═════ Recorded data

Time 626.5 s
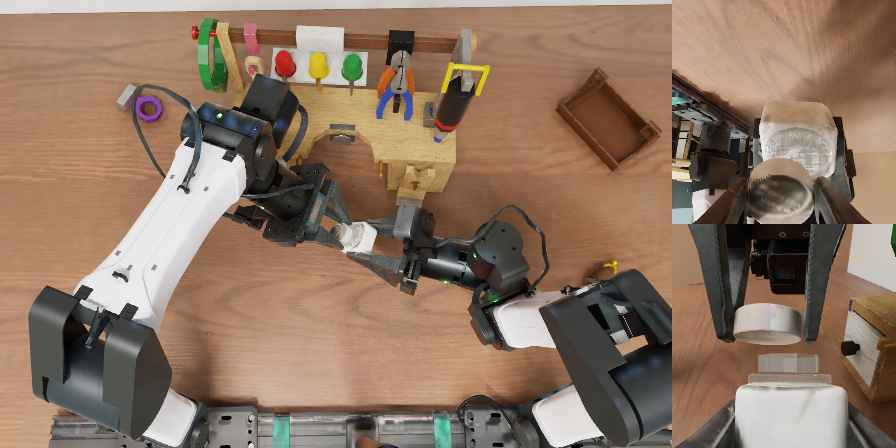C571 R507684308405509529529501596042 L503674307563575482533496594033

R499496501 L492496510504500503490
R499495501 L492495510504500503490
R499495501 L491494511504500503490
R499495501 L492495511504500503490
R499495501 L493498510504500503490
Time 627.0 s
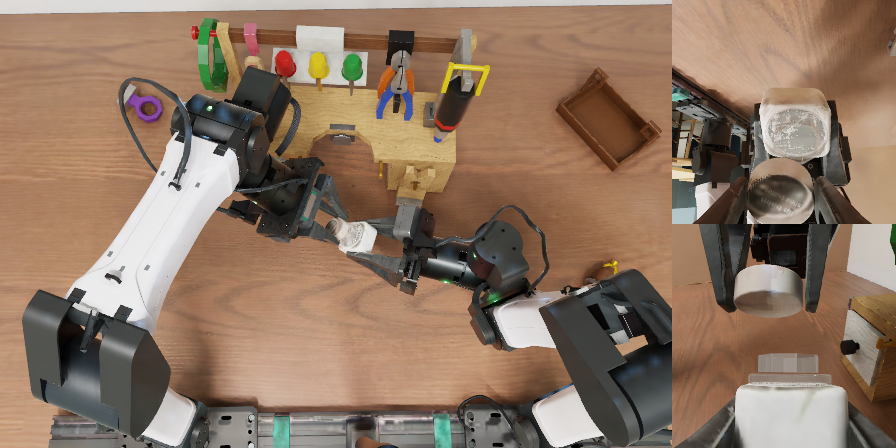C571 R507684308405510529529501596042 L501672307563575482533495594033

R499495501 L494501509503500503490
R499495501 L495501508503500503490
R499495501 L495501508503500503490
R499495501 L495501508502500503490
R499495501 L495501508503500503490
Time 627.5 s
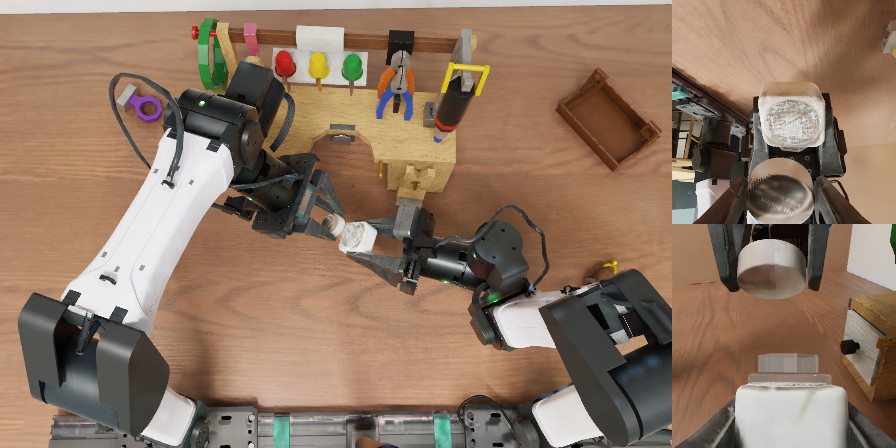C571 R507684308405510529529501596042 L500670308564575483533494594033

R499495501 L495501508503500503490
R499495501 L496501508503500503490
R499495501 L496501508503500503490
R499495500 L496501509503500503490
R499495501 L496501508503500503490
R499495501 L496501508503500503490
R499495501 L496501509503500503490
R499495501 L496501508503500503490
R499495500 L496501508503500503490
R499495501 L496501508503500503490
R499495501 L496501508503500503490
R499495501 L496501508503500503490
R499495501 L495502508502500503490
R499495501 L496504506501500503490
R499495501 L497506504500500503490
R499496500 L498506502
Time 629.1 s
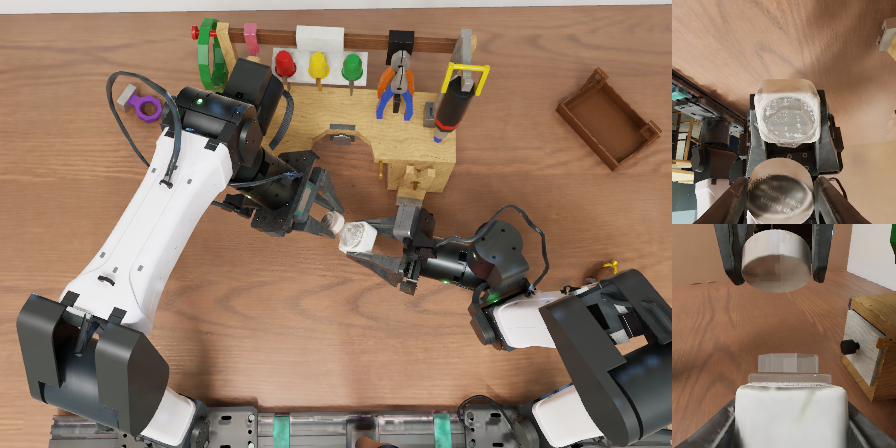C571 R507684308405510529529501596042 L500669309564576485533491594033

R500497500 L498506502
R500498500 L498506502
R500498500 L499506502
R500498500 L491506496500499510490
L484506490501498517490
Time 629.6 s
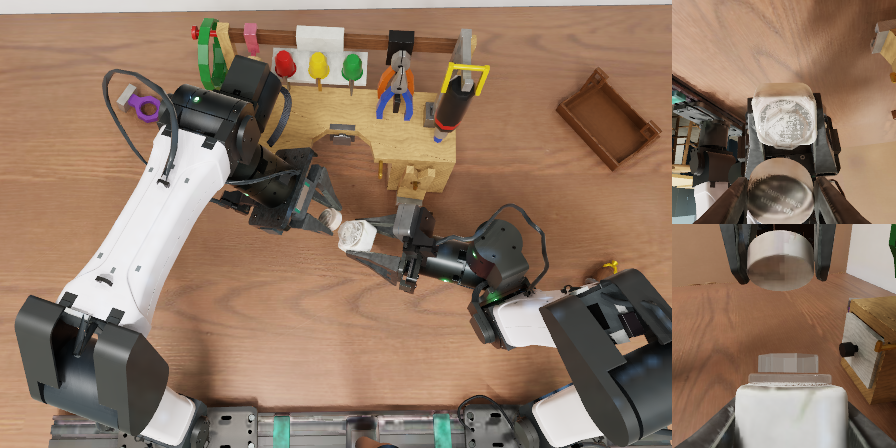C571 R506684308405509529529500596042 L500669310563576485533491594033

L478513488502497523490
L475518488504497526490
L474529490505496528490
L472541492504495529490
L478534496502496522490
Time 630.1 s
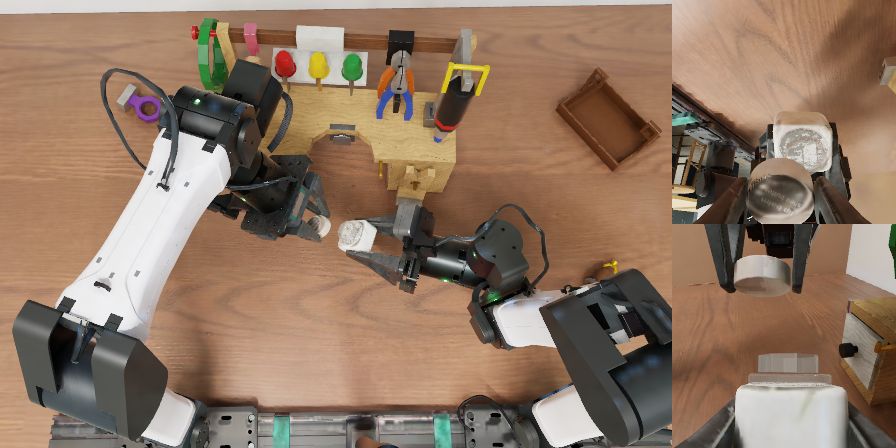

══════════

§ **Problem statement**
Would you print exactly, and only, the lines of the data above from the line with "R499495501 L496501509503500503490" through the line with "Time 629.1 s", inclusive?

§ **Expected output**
R499495501 L496501509503500503490
R499495501 L496501508503500503490
R499495500 L496501508503500503490
R499495501 L496501508503500503490
R499495501 L496501508503500503490
R499495501 L496501508503500503490
R499495501 L495502508502500503490
R499495501 L496504506501500503490
R499495501 L497506504500500503490
R499496500 L498506502
Time 629.1 s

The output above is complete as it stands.